This will be an odd opening sentence for someone who spent the hours after the Falcons' playoff elimination venting out a column entitled ¡Mike Mularkey Fuera!, but I am having a hard time mustering much of an opinion about the local pro football collective's moves to replace Mularkey and Brian VanGorder with Dirk Koetter and Mike Nolan. I'm probably jaded after reading the following passage in the chapter of Soccer Men about current England manager Fabio Capello:
Stefan Szymanski, a sports economist at Cass Business School in London, has calculated that only about ten percent of managers consistently perform better than their clubs' wage bill would predict. Usually, in soccer, the club with the biggest salaries finishes at the top of the league, and the club that pays the least finishes at the bottom. Only a few outstanding managers, like Jose Mourinho and Alex Ferguson, have much of an effect on results. Capello heads the small elite.

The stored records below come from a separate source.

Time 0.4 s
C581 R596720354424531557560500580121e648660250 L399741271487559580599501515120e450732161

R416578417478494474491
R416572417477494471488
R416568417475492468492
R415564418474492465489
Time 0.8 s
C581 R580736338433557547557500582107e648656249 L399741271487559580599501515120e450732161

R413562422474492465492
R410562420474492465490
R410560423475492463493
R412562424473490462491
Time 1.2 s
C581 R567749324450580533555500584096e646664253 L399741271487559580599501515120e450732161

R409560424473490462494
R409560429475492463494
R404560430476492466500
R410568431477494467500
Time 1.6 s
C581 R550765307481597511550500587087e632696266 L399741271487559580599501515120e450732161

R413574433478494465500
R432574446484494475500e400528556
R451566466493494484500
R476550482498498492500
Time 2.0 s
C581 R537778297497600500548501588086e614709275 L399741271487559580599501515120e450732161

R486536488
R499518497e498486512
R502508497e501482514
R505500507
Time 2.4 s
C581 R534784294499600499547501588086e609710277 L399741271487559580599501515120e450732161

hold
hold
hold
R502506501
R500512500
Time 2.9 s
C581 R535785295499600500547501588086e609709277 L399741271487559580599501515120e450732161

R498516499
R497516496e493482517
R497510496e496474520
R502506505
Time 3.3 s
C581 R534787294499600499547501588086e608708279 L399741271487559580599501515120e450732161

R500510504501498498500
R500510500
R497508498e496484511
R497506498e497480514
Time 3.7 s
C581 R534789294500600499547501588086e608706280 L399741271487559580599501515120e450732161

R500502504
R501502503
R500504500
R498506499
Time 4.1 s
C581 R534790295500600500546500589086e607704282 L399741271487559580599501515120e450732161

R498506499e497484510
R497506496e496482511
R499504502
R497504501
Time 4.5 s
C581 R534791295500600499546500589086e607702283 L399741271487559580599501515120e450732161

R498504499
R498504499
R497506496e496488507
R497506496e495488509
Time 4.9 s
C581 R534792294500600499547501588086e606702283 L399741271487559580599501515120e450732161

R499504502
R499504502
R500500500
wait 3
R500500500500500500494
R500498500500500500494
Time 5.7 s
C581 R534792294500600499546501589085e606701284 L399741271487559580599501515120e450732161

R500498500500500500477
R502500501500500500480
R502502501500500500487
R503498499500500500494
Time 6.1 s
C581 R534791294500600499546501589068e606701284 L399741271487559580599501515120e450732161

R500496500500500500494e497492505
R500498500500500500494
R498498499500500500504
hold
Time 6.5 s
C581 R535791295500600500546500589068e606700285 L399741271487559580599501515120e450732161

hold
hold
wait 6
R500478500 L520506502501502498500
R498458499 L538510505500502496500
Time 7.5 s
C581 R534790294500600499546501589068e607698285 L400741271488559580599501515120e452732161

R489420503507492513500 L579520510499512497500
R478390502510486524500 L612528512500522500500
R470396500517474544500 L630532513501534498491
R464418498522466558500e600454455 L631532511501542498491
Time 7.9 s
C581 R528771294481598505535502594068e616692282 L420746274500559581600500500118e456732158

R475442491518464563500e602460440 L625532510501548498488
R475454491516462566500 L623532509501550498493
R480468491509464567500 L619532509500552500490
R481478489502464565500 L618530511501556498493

While the NFL is not the same as European club soccer because the former has a hard salary cap, while the latter is a vestige of unrestrained capitalism (or at least it will be until UEFA's Financial Fair Play regulations kick in and actually turn out to be more than Manchester City's accountants can evade), the point about coaches translates well. Football coaching is probably best understood as being on a bell curve. There are a few Bill Belichicks on the right side of the curve, a few Rich Kotites on the left side, and then the vast majority of coaches in the middle.* Fighting over where our new coordinators fall might be an argument over nothing.
* - Think about the shifting views of Les Miles as an example of "what do we really know about coaches?" When he started 34-6 at LSU with a national title in his first three seasons, he looked like one of the best coaches in the conference. When he went 17-9 over the next two years, he was on the hot seat because he apparently only won with Saban's players. When he was making ballsy decisions late in games in 2007, he was a cagey gambler. When he was butchering the clock at the end of the 2009 Ole Miss game, he was a buffoon. The last two years, he has gone 24-3 and threw off Saban's shadow with two wins over Alabama ... until January 9. Now, LSU fans are openly speculating that he completely lost his team in the lead-up to the national title game, whereas if Oklahoma State would have survived overtime in Ames, Miles probably has a second national title. So, in the end, what's the consensus on Miles as a good coach? And how long before that consensus moves 180 degrees?
Take Dirk Koetter as an example. What do we really know about him based on his resume? When he was at Boise State, he was instrumental in that program's emergence from I-AA to becoming a non-BCS conference power. He went 20-5 in his last two years there, which landed him the head coaching job at Arizona State. With the Sun Devils, he went 40-34. His offenses were all over the map, averaging 34, 32, 25, 30, 37, and 27 points per game from 2001 to 2006. He also had the misfortune of coaching when Pete Carroll's USC was at its absolute apex: 2001-06. What coach was going to succeed against Carroll in the first half of the Aughts, especially when that coach not only had to go up against Carroll on the field, but also had to vie for talent in Southern California against a recruiting dynamo? Taking his college record as a whole, did he forget how to coach when he moved from Idaho to Arizona? Or is there something about Boise State that allows its coaches to win and then those coaches cannot replicate that success elsewhere? (Dan Hawkins is currently nodding furiously.) A regression analysis of the Broncos' rise to prominence would not identify head coaches as a driving factor, but I digress.
Koetter then proceeded to Jacksonville, where his first offense was excellent - sixth in scoring and seventh in yards - and then his next three were mediocre before the bottom fell out this year with a rookie quarterback and receivers so bad that Dunta Robinson was moved to mock them. Was Koetter a good coach in 2007 and then had a lobotomy before the 2008 season? Or was he a lifeboat on the heavy seas that were David Garrard playing the season of his life in 2007 before a six-year, $60M contract destroyed his motivation?
So what do we really know about Koetter? If he were a great coach, then his offenses would have been consistently excellent and he probably would have stuck in Tempe. If he were a bad coach, then he would be selling insurance right now (although given the list of retreads that have been hired by college and pro teams this offseason, competence is apparently optional for a head coaching position).
All we know is that his style is somewhat different than that of Mularkey. Mularkey, coming from the Steelers school of offense, favors a power running game with passes flowing off of the run. That approach made sense in 2008 when the Falcons started a rookie quarterback and had Michael Turner at his apex. It did not make sense in 2011 and going forward with Matt Ryan as an upper-echelon quarterback, three above-average receiving targets, and Turner on the downward slope after three years of overuse. Based mainly on his experience in college, Koetter appears to favor a vertical passing game. That makes more sense with the current composition of the Falcons' roster.
In short, the Falcons probably didn't replace Mularkey with a better coach, but they probably did replace him with a better fit. In light of the fungibility of most coaches, that's all we can say.